[PATCH 0/2] make VM_SOFTDIRTY a sticky VMA flag

Lorenzo Stoakes posted 2 patches 2 months, 3 weeks ago
There is a newer version of this series
include/linux/mm.h                      | 23 ++++++-----
tools/testing/selftests/mm/soft-dirty.c | 51 ++++++++++++++++++++++++-
tools/testing/vma/vma_internal.h        | 23 ++++++-----
3 files changed, 72 insertions(+), 25 deletions(-)
[PATCH 0/2] make VM_SOFTDIRTY a sticky VMA flag
Posted by Lorenzo Stoakes 2 months, 3 weeks ago
Currently we set VM_SOFTDIRTY when a new mapping is set up (whether by
establishing a new VMA, or via merge) as implemented in __mmap_complete()
and do_brk_flags().

However, when performing a merge of existing mappings such as when
performing mprotect(), we may lose the VM_SOFTDIRTY flag.


Lorenzo Stoakes (2):
  mm: propagate VM_SOFTDIRTY on merge
  testing/selftests/mm: add soft-dirty merge self-test

 include/linux/mm.h                      | 23 ++++++-----
 tools/testing/selftests/mm/soft-dirty.c | 51 ++++++++++++++++++++++++-
 tools/testing/vma/vma_internal.h        | 23 ++++++-----
 3 files changed, 72 insertions(+), 25 deletions(-)

--
2.51.0
Re: [PATCH 0/2] make VM_SOFTDIRTY a sticky VMA flag
Posted by Andrei Vagin 2 months, 3 weeks ago
On Fri, Nov 14, 2025 at 9:59 AM Lorenzo Stoakes
<lorenzo.stoakes@oracle.com> wrote:
>
> Currently we set VM_SOFTDIRTY when a new mapping is set up (whether by
> establishing a new VMA, or via merge) as implemented in __mmap_complete()
> and do_brk_flags().
>
> However, when performing a merge of existing mappings such as when
> performing mprotect(), we may lose the VM_SOFTDIRTY flag.

Losing VM_SOFTDIRTY is definitely a bug, thank you for fixing it.

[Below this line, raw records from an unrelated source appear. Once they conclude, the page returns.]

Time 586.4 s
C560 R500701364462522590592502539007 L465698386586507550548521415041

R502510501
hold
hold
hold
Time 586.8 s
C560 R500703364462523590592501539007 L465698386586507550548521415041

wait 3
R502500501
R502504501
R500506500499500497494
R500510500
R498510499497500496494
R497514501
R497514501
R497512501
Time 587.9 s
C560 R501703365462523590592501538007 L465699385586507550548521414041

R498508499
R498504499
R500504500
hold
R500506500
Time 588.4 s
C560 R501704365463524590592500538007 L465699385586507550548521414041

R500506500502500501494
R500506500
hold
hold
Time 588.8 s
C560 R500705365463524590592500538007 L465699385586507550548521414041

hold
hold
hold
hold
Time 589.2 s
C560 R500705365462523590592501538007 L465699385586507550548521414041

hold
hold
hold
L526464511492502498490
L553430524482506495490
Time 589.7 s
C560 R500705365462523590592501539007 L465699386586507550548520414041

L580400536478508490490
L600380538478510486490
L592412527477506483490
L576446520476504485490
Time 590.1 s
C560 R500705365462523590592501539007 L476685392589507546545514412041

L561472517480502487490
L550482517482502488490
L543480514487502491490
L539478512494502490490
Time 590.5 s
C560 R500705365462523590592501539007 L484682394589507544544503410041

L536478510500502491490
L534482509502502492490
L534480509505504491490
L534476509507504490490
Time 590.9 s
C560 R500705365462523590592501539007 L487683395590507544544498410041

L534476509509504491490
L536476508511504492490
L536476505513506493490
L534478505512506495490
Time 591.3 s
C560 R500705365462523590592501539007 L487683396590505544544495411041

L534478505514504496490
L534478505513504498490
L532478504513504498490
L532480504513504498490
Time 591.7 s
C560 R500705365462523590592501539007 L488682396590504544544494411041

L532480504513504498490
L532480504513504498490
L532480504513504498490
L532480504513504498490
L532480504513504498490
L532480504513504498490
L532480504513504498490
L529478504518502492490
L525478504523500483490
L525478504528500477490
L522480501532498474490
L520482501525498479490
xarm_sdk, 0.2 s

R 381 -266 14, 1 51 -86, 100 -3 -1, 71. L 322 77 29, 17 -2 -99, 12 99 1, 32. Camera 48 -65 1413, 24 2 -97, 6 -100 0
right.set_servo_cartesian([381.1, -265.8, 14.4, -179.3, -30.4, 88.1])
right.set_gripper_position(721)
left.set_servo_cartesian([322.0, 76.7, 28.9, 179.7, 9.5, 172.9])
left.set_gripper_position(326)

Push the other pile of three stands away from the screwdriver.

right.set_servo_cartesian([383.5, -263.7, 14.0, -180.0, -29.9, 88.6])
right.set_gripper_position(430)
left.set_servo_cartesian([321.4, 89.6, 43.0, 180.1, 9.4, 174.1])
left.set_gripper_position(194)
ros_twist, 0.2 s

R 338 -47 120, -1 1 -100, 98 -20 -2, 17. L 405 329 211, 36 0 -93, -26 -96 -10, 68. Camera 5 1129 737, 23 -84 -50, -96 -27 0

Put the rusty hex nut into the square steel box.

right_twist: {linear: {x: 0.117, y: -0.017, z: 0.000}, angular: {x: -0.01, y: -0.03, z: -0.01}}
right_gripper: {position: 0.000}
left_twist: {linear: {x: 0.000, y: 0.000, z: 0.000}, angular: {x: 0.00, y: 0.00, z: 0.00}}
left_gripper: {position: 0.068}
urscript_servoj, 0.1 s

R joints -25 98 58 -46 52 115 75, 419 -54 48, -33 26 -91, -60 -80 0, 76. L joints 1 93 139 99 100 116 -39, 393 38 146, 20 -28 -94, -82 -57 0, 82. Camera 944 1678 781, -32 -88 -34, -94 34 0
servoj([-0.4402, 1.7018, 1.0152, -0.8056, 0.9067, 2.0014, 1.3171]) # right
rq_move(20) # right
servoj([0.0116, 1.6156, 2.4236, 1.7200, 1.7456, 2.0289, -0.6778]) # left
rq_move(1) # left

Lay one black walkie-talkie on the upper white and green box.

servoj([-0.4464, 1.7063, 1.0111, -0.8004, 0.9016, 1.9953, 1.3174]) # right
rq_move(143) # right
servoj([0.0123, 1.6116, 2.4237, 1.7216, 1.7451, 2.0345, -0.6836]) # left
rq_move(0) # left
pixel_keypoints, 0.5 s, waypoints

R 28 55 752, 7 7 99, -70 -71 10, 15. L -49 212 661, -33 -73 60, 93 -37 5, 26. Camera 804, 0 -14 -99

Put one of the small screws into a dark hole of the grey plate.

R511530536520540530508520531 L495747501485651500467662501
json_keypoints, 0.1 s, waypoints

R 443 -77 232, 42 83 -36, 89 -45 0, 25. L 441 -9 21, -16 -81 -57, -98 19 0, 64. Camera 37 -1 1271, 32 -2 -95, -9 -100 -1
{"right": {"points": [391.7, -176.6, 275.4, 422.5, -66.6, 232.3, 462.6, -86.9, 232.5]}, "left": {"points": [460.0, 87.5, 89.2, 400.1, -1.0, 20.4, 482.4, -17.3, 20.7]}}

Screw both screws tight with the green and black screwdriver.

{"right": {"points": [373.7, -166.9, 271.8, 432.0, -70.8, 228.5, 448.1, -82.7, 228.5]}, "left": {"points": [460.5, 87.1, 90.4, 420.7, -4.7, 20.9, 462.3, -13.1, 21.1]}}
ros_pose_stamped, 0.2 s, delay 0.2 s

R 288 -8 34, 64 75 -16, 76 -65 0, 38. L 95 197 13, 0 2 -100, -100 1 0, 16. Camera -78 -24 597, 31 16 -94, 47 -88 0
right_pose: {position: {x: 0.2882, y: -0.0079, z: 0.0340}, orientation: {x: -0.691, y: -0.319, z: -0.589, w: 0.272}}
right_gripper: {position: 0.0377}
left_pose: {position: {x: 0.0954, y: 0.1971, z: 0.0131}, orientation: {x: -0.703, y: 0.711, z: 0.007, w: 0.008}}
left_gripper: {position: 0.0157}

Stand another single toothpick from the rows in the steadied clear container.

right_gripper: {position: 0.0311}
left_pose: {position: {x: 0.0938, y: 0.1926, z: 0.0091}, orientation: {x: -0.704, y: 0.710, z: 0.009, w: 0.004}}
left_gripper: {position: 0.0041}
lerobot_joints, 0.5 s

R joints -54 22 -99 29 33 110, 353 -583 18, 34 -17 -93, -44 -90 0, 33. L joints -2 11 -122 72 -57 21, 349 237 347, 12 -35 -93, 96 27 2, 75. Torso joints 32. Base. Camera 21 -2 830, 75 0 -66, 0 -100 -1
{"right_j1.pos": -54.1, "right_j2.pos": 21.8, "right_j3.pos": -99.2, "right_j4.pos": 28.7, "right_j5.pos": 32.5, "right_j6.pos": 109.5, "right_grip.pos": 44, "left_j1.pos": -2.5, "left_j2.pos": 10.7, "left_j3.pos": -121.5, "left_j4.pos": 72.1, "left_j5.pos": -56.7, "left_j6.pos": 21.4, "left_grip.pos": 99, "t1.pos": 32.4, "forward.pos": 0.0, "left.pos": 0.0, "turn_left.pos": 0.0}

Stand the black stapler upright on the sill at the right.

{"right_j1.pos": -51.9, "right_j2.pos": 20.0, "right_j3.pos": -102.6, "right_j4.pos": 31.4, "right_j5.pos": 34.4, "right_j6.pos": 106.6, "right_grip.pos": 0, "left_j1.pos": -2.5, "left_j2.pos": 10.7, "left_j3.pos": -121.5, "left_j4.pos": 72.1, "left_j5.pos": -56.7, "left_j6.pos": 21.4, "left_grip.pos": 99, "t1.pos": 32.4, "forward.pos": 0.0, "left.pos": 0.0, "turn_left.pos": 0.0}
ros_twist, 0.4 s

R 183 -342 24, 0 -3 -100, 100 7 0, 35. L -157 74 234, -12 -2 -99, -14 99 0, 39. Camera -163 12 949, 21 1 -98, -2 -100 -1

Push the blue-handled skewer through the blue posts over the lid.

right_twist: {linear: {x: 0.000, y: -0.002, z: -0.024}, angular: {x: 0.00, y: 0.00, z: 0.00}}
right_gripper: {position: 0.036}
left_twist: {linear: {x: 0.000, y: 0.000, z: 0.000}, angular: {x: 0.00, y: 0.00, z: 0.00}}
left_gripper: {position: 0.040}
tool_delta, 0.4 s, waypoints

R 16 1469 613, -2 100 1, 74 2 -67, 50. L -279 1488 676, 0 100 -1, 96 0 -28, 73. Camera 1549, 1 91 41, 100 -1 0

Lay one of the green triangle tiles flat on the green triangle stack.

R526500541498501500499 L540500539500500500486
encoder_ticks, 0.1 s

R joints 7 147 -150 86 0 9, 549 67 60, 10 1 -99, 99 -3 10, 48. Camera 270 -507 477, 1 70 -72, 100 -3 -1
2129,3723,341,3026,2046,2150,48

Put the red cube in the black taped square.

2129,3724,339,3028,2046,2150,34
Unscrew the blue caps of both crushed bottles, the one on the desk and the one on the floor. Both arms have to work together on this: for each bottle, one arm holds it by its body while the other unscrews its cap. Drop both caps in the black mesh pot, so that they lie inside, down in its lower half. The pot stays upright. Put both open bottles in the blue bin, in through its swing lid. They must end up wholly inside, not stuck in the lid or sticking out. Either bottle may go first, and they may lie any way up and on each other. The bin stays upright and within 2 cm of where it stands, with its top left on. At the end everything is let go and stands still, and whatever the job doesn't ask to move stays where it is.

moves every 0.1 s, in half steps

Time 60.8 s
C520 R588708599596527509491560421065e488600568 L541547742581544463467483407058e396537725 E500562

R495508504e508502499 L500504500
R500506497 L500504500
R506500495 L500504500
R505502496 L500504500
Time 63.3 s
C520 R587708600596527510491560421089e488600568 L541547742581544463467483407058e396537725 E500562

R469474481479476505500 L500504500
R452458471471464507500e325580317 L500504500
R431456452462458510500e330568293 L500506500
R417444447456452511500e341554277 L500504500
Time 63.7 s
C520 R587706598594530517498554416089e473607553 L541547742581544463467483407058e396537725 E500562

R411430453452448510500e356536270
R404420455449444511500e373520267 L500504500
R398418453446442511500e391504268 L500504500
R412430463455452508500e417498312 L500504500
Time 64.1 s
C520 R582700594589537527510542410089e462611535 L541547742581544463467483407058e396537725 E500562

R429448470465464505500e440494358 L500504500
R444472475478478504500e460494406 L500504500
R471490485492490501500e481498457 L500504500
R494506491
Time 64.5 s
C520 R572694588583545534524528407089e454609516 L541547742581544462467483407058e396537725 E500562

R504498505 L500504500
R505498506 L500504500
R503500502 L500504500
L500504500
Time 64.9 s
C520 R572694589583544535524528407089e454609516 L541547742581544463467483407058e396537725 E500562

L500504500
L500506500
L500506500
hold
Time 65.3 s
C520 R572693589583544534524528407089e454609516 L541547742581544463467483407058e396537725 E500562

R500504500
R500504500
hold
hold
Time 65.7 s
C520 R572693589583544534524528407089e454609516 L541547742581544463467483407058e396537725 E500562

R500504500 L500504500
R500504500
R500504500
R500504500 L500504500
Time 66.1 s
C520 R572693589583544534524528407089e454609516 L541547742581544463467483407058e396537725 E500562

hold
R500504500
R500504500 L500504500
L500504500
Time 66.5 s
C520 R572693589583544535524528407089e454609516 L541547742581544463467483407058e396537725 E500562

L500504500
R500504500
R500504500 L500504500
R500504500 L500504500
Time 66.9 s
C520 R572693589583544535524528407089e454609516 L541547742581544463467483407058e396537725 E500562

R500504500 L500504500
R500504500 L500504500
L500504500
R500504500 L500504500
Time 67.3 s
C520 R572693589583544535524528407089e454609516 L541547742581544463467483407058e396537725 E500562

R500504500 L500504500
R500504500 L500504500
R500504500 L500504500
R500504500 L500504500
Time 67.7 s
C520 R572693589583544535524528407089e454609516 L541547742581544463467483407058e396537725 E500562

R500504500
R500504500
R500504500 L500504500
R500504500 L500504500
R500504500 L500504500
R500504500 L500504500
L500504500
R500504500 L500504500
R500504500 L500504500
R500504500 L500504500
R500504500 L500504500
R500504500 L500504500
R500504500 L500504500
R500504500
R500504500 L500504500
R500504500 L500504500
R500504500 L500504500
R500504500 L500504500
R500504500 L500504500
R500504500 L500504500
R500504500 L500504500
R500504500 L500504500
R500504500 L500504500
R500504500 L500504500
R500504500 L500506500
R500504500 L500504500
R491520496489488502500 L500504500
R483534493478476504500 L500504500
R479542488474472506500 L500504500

A separate concern is whether merging two VMAs should be permitted when
one has the VM_SOFTDIRTY flag set and another does not. I think the
merging operation should be disallowed.The  issue is that
PAGE_IS_SOFT_DIRTY will be reported for every page in the resulting VMA.
Consider a scenario where a large VMA has only a small number of pages
marked SOFT_DIRTY. If we merge it with a smaller VMA that does have
VM_SOFTDIRTY, all pages in the originally large VMA will subsequently be
reported as SOFT_DIRTY. As a result, CRIU will needlessly dump all of
these pages again, even though the vast majority of them were unchanged
since the prior checkpoint iteration.

Thanks,
Andrei

>
>
> Lorenzo Stoakes (2):
>   mm: propagate VM_SOFTDIRTY on merge
>   testing/selftests/mm: add soft-dirty merge self-test
>
>  include/linux/mm.h                      | 23 ++++++-----
>  tools/testing/selftests/mm/soft-dirty.c | 51 ++++++++++++++++++++++++-
>  tools/testing/vma/vma_internal.h        | 23 ++++++-----
>  3 files changed, 72 insertions(+), 25 deletions(-)
>
> --
> 2.51.0
>
Re: [PATCH 0/2] make VM_SOFTDIRTY a sticky VMA flag
Posted by Lorenzo Stoakes 2 months, 3 weeks ago
On Sun, Nov 16, 2025 at 04:53:36PM -0800, Andrei Vagin wrote:
> On Fri, Nov 14, 2025 at 9:59 AM Lorenzo Stoakes
> <lorenzo.stoakes@oracle.com> wrote:
> >
> > Currently we set VM_SOFTDIRTY when a new mapping is set up (whether by
> > establishing a new VMA, or via merge) as implemented in __mmap_complete()
> > and do_brk_flags().
> >
> > However, when performing a merge of existing mappings such as when
> > performing mprotect(), we may lose the VM_SOFTDIRTY flag.
>
> Losing VM_SOFTDIRTY is definitely a bug, thank you for fixing it.
>
> A separate concern is whether merging two VMAs should be permitted when
> one has the VM_SOFTDIRTY flag set and another does not. I think the
> merging operation should be disallowed.The  issue is that


This patch doesn't change anything in terms of merging, it only _correctly_
marks VMAs as soft-dirty where certain, very specific, circumstances might
result in a merged VMA being incorrectly indicated to not be soft-dirty
when it in fact contains pages which are.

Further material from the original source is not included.